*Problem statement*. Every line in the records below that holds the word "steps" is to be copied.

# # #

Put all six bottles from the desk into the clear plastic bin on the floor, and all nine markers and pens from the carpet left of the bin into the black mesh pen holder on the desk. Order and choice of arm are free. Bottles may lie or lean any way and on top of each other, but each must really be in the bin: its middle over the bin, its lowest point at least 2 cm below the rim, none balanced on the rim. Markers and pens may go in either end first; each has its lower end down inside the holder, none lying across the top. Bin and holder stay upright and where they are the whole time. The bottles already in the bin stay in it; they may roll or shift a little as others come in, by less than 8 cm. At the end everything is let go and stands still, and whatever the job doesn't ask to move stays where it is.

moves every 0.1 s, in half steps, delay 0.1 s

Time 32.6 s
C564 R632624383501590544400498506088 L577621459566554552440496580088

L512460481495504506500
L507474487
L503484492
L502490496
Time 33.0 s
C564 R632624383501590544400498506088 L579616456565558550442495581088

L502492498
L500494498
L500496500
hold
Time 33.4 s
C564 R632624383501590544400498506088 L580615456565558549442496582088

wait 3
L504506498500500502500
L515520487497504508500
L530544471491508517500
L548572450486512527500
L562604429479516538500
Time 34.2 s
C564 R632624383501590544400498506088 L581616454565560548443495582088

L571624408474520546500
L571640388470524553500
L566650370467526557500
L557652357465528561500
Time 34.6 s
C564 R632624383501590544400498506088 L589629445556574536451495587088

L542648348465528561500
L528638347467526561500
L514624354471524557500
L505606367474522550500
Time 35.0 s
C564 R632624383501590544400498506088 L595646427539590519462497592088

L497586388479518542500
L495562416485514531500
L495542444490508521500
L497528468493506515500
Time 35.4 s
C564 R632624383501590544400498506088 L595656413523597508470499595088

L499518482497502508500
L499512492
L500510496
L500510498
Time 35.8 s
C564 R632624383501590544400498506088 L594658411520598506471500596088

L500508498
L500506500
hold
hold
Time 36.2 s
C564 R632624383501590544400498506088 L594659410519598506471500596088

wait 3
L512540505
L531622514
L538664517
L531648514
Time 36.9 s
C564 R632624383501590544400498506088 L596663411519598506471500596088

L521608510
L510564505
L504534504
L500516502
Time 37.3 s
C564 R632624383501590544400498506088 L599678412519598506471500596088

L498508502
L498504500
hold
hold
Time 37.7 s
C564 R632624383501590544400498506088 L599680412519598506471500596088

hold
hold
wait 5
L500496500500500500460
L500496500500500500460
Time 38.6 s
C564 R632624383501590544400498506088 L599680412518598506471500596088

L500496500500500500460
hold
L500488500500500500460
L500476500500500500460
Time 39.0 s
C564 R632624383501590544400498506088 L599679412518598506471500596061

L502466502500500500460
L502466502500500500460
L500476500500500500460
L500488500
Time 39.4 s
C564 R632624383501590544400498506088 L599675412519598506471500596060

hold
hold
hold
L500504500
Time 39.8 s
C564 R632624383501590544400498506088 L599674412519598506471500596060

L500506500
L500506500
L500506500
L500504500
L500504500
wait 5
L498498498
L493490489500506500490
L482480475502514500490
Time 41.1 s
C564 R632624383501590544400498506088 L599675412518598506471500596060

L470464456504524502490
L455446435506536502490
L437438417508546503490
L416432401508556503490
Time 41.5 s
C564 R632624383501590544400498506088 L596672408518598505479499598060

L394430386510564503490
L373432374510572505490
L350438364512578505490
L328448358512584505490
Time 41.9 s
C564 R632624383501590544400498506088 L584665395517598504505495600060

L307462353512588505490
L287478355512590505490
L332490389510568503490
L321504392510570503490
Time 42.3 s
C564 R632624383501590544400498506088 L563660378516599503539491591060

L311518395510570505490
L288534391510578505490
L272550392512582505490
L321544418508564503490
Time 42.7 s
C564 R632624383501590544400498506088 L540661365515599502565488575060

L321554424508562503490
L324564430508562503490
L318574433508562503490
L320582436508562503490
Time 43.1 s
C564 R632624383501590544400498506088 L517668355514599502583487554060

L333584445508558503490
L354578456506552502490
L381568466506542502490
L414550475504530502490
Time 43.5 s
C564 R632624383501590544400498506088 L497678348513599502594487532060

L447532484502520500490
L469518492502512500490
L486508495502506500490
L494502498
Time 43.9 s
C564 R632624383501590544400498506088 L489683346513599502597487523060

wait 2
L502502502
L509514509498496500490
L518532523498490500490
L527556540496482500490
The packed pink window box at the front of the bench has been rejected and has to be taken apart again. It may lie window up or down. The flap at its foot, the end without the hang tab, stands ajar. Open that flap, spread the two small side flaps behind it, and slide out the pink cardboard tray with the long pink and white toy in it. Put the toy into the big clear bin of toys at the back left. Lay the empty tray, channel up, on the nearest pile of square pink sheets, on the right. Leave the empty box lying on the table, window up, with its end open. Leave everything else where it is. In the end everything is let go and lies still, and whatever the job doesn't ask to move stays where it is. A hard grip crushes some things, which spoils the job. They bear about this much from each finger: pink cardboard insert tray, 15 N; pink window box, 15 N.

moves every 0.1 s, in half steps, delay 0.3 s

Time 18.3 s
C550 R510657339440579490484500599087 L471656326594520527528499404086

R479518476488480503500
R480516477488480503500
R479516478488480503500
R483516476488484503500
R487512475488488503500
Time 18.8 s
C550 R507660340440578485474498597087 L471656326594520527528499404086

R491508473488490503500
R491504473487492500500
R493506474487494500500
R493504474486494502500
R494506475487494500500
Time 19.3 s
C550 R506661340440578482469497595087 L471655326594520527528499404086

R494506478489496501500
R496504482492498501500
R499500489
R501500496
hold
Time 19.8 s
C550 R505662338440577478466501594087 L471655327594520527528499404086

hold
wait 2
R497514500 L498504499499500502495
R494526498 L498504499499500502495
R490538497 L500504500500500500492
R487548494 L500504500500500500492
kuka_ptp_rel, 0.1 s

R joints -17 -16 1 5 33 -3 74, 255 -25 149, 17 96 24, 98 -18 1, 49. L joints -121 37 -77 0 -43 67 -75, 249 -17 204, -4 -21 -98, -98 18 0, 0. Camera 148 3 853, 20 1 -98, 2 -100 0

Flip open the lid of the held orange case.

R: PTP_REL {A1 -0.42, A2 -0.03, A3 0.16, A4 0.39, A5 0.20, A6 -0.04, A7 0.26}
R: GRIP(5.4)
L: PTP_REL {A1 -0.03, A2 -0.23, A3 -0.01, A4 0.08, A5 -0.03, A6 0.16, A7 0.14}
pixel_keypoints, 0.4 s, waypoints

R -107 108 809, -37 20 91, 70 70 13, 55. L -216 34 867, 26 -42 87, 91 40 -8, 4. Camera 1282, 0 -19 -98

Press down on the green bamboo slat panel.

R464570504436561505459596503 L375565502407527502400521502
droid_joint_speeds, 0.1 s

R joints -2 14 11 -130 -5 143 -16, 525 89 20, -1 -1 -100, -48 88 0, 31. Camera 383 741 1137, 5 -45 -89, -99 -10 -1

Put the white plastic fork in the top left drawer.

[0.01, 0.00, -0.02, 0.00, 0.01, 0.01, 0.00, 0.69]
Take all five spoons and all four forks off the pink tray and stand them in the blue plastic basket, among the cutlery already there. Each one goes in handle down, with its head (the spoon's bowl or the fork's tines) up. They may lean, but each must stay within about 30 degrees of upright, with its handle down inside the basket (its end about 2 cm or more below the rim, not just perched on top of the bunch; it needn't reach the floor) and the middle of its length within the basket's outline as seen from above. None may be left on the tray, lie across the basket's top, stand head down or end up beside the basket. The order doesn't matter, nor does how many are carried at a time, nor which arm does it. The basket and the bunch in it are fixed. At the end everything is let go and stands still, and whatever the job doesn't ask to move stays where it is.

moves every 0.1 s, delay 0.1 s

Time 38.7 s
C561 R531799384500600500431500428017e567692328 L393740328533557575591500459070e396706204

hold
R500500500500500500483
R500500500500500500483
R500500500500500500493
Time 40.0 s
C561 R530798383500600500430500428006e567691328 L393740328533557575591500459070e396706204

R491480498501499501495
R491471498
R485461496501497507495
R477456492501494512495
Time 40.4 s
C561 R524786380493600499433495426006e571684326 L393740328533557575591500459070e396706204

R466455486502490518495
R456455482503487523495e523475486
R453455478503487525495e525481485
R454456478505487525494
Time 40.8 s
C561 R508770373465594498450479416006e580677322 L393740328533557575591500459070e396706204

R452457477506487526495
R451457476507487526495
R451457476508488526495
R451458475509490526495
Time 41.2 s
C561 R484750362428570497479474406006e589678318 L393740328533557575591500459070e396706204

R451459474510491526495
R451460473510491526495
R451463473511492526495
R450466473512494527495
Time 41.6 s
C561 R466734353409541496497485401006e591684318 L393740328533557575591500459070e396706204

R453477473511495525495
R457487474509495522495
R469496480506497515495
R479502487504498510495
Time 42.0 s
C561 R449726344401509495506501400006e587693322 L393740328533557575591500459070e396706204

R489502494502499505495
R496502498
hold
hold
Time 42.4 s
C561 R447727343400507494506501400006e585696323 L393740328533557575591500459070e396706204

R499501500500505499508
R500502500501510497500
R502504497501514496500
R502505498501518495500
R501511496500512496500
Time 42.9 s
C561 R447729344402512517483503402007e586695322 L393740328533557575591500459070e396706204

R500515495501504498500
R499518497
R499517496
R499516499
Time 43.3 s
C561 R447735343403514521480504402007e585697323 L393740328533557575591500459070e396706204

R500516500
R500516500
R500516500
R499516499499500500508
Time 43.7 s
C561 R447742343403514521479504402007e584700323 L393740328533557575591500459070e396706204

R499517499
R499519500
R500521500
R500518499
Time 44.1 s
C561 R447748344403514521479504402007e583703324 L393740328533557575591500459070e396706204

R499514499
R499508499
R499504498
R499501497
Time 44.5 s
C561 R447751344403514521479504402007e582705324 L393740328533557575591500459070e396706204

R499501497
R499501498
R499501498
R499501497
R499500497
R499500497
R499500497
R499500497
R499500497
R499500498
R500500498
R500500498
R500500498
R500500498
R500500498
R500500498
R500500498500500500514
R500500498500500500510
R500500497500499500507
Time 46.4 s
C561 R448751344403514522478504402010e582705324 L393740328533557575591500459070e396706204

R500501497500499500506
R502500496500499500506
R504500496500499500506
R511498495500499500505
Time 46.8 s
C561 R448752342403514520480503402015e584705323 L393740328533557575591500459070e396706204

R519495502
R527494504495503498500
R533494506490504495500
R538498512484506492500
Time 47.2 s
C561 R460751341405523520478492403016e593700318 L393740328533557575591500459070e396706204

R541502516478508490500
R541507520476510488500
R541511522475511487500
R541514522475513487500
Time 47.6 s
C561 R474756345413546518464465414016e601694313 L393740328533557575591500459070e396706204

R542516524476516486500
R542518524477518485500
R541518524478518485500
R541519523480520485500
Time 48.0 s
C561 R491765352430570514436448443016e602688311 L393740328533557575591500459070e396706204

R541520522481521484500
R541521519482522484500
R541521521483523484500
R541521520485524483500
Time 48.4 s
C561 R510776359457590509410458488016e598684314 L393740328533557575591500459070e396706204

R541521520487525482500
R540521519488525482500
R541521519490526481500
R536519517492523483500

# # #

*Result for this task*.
moves every 0.1 s, in half steps, delay 0.1 s
moves every 0.1 s, in half steps, delay 0.3 s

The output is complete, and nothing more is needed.